In the international war on ISIS, a hidden silver lining is emerging: serious self-criticism within Muslim society and growing convergence of opinion of world leaders on ISIS.
Regrettably, these two recent developments are not serious enough to lead to the dismantling and degrading of ISIS.
As radical Islamist terror spreads in Iraq, Syria, Libya, Yemen, Somalia, Sudan, Nigeria and Afghanistan, the Muslim world is alarmed. Local criticism of the status quo is bound to gain steam.
In the past, criticism of Islam and Muslims usually came from the West; but now Muslims themselves are speculating about the causes underlying terrorism. Rulers and religious scholars are condemning terror in public. Parents are questioning the quality of religious education their children are receiving in schools, mosques and through the media.
The impact of sectarian politics on the spread of conflict is clear to all. Governments are regulating sermons and revising curricula. Writers are discussing human rights.
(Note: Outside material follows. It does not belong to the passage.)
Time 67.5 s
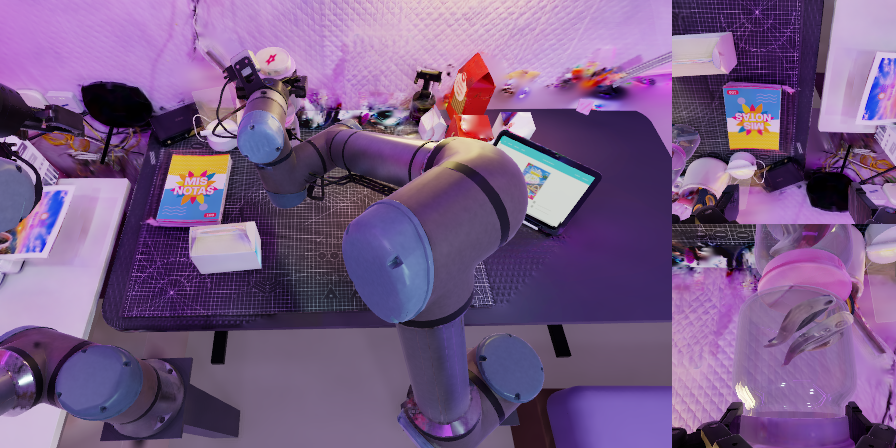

Many politicians are calling for unity of Muslims across the Shi’a-Sunni divide.
This self-criticism within Islam is growing but the pace is regrettably too slow. As long as ISIS is viewed through a political lens — as a terrorist movement, an aberration, an extreme — people will continue to miss the causal connection between institutions of religious intolerance and oppressive authority in the family, the tribe, the school and above all in the state.
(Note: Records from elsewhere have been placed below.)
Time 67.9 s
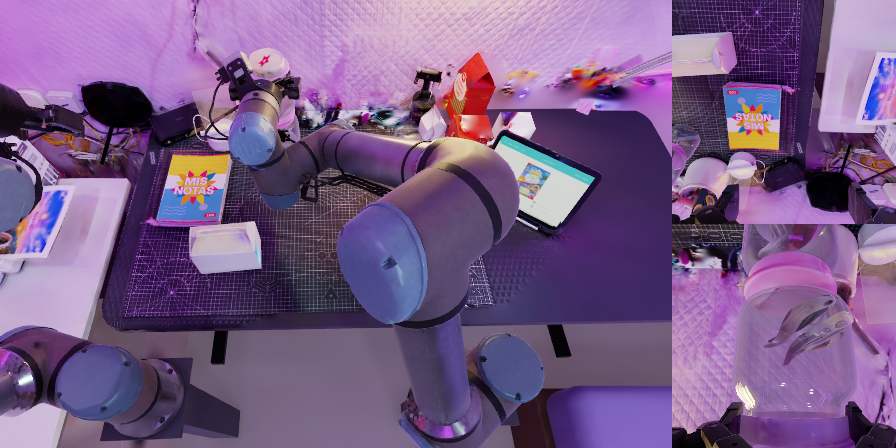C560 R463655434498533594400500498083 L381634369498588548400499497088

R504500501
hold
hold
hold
While ISIS is clearly not representative of mainstream Islam, this disturbing movement is a natural product of fanaticism in daily living, in laws and in politics. A nation which prescribes death for converts, atheists and apostates is likely to produce ISIS-type movements.
The worldview of ISIS and its style of combat are not a product of Islam (the faith) but of Muslims’ literal and non-contextual interpretation of Islam in many societies today. Christians had been there too in past eras. In medieval times religiously fanatic European societies gave rise to the Crusades.
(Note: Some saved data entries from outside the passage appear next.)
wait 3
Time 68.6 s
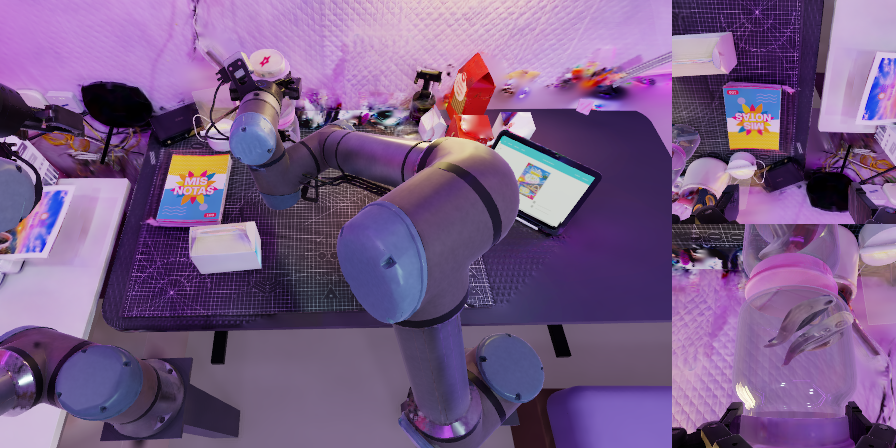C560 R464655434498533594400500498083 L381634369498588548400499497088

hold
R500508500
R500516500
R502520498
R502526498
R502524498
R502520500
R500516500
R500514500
The Crusaders gathered from different countries to “liberate” Christian holy sites from Muslim rule. They invaded Palestine, Syria and Lebanon and stayed as occupiers for more than 200 years, until they were defeated and driven out by local armies.
The second manifestation of the silver lining is an emerging international consensus on ISIS. On September 28, President Obama declared that “the United States is prepared to work with any nation, including Russia and Iran, to resolve the conflict” in Syria, indicating that ISIS is the primary enemy.
Former adversaries are now communicating directly and considering collaboration to, at least, avoid “stepping on each other” in the battlefield to defeat ISIS. Iran is invited to participate in international meetings on conflict resolutions. Turkey is willing to allow the United States to use a strategic base to launch air attacks against ISIS. Moscow and Iran’s view on Syria (working with Assad while dismantling ISIS) is beginning to make sense in some western European nations, but still not in Washington or Paris.
Global convergence is still limited. Sadly, Moscow and Washington are in a Cold War mode: Putin’s support of the brutal Syrian regime is as problematic as Obama’s support of Saudi Arabia, an aggressor in neglected Yemen.
While convergence of international opinion on ISIS as a common threat is growing, there is still no plan for collective military action on the ground to defeat ISIS. As Saudi Arabia is preoccupied in a manifestly unwinnable war in Yemen, Turkey is distracted by an emerging Kurdish control region in north Syria and Egypt is struggling with severe local dissent at home, there are no local armies prepared to take the lead in the ground fight against ISIS.
Moreover, no Western state is willing to step into a new military quagmire; Iraq and Afghanistan provided a clear history lesson.
ISIS is an idea; it can only be defeated by a better one. ISIS is also a formidable regional political entity; it has to be dismantled locally. Only Muslim armies can collectively lead in the job of eliminating the idea and the structure.